We will implement a new type Vehicle
that holds information about the mass and the number of wheels of a generic vehicle.
Here is a possible implementation:
struct Vehicle{M <: Real, N <: Integer}
mass::M
num_of_wheels::N
end
I used a parametric type so that we do not incur in the overhead associated with generic Any
types.
(See the previous blog post.)
Moreover, I enforced the fact that M
must be a floating-point type (Real
), while N
must be an integer by declaring two types in the parameters of the type.
The type works as expected:
julia> Vehicle(100.0, 4)
Vehicle{Float64, Int64}(100.0, 4)
However, this definition could be more robust, as it does not check that the mass and the number of wheels are valid.
Both should be nonzero positive numbers!
Inner constructors come to the rescue here.
You define a function with the same name as the type and place this definition within the struct
itself.
Within the function, you call new
when ready to build the new object.
The point is that your definition of the inner constructor will replace Julia’s default one.
In our case, we can re-implement Vehicle
as follows:
struct Vehicle{M <: Real, N <: Integer}
mass::M
num_of_wheels::N
function Vehicle{M, N}(m, n) where {M, N}
(m > zero(m)) || error("Invalid negative mass $m")
(n > zero(n)) || error("Invalid number of wheels $n")
# Note that we do *not* call `new(…)`, but
# `new{M, N}(…)`: there is no `new()` function within the
# inner constructor of a parametric type, because you are
# expected to pass the proper types!
return new{M, N}(m, n)
end
end
However, if we try to use this new type as we did before, we get a surprising result:
julia> Vehicle(100.0, 4)
ERROR: MethodError: no method matching Vehicle(::Float64, ::Int64)
Stacktrace:
[1] top-level scope
@ REPL[10]:2
The problem is that our inner constructor does not conform to the form Vehicle(…)
but Vehicle{M, N}
.
The fact that Vehicle
is a parametric type means that M
and N
should be considered as actual parameters, and you already know that whenever you call a function, you must provide all the parameters!
Thus, we must explicitly provide M
and N
:
julia> Vehicle{Float64, Int64}(100.0, 4)
Vehicle{Float64, Int64}(100.0, 4)
Spelling out the types is boring, but it is easy to implement a constructor that is smart enough to deduce the types by itself:
struct Vehicle{M <: Real, N <: Integer}
mass::M
num_of_wheels::N
# Here we no longer have `{M, N}`
function Vehicle(m, n)
(m > zero(m)) || error("Invalid negative mass $m")
(n > zero(n)) || error("Invalid number of wheels $n")
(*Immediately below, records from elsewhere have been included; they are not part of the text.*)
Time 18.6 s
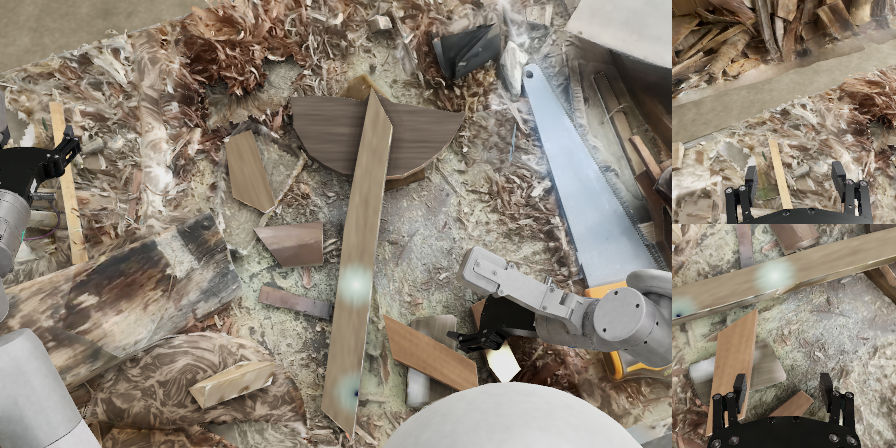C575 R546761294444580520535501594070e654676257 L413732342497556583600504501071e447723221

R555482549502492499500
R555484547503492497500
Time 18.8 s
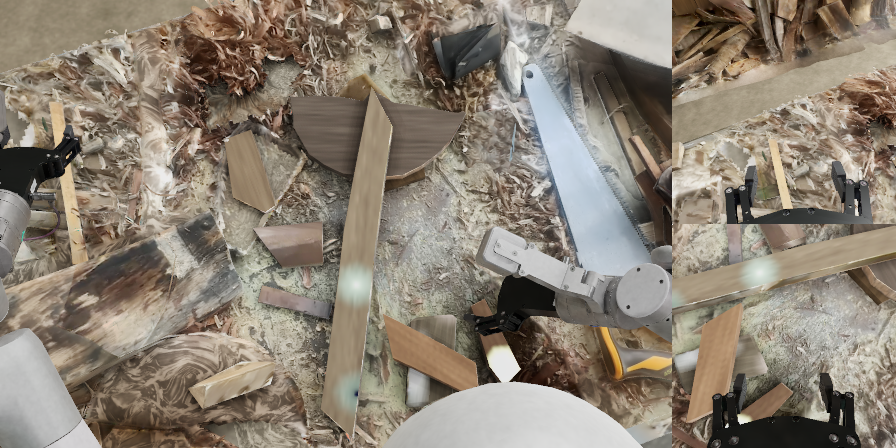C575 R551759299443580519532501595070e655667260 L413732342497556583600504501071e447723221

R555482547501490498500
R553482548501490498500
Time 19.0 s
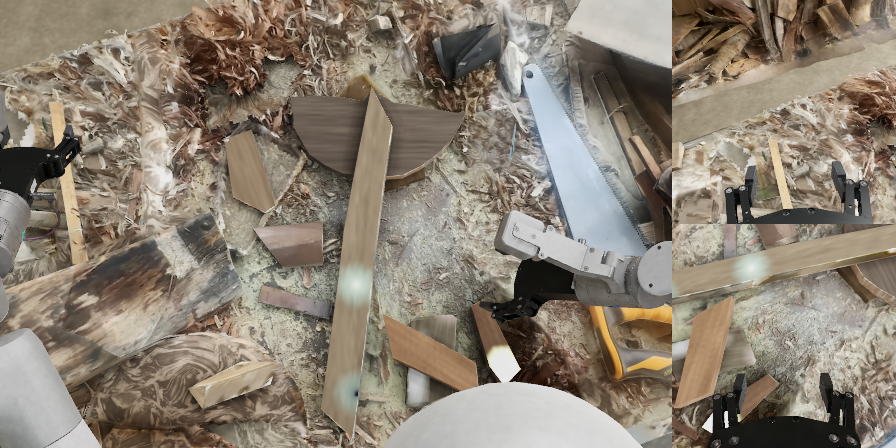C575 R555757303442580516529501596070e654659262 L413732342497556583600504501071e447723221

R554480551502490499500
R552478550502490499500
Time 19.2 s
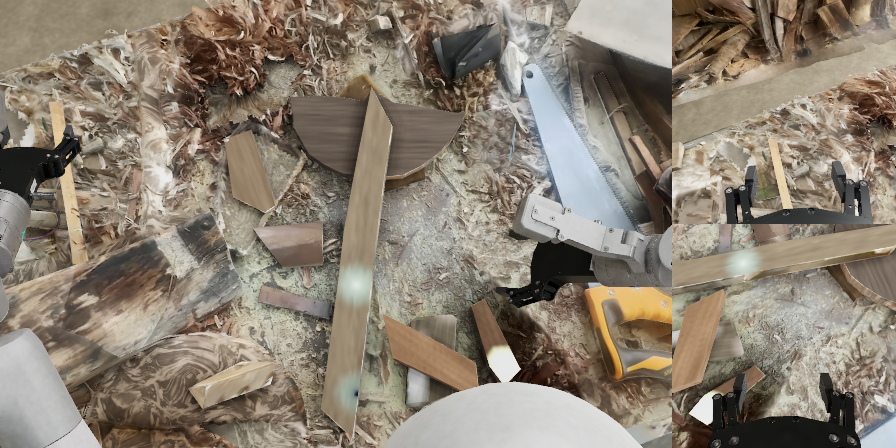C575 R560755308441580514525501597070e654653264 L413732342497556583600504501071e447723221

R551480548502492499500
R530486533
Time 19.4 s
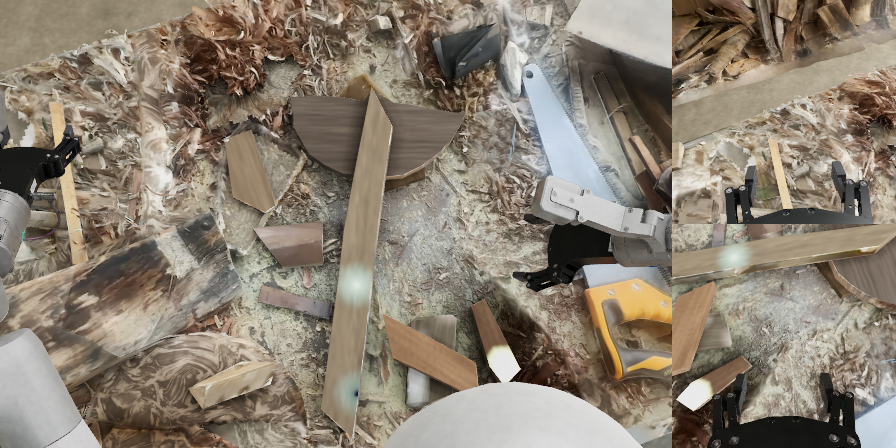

# Retrieve the types `M` and `N`, and pass them to `new{…}`
M = typeof(m)
N = typeof(n)
return new{M, N}(m, n)
end
end
With this constructor, everything works as expected again:
julia> Vehicle(100.0, 4)
Vehicle{Float64, Int64}(100.0, 4)
You might fear that this new constructor might not prevent whoever is going to create a new Vehicle
object from doing something silly.
Shouldn’t we add something like (N <: Integer) || error("N is of the wrong type")
in the constructor, to be sure that the user does not use a floating-point number for the number of wheels?
Fortunately, there is no need to do so:
julia> Vehicle(100, 4.1)
ERROR: TypeError: in Vehicle, in N, expected N<:Integer, got Type{Float64}
Stacktrace:
[1] Vehicle(m::Int64, n::Float64)
@ Main ./REPL[1]:12
[2] top-level scope
@ REPL[3]:1
The line ./REPL[1]:12
indicates that the error was originated in the statement new{M, N}(m, n)
: new
checked the consistency of the types for us, and our implementation of the constructor is solid.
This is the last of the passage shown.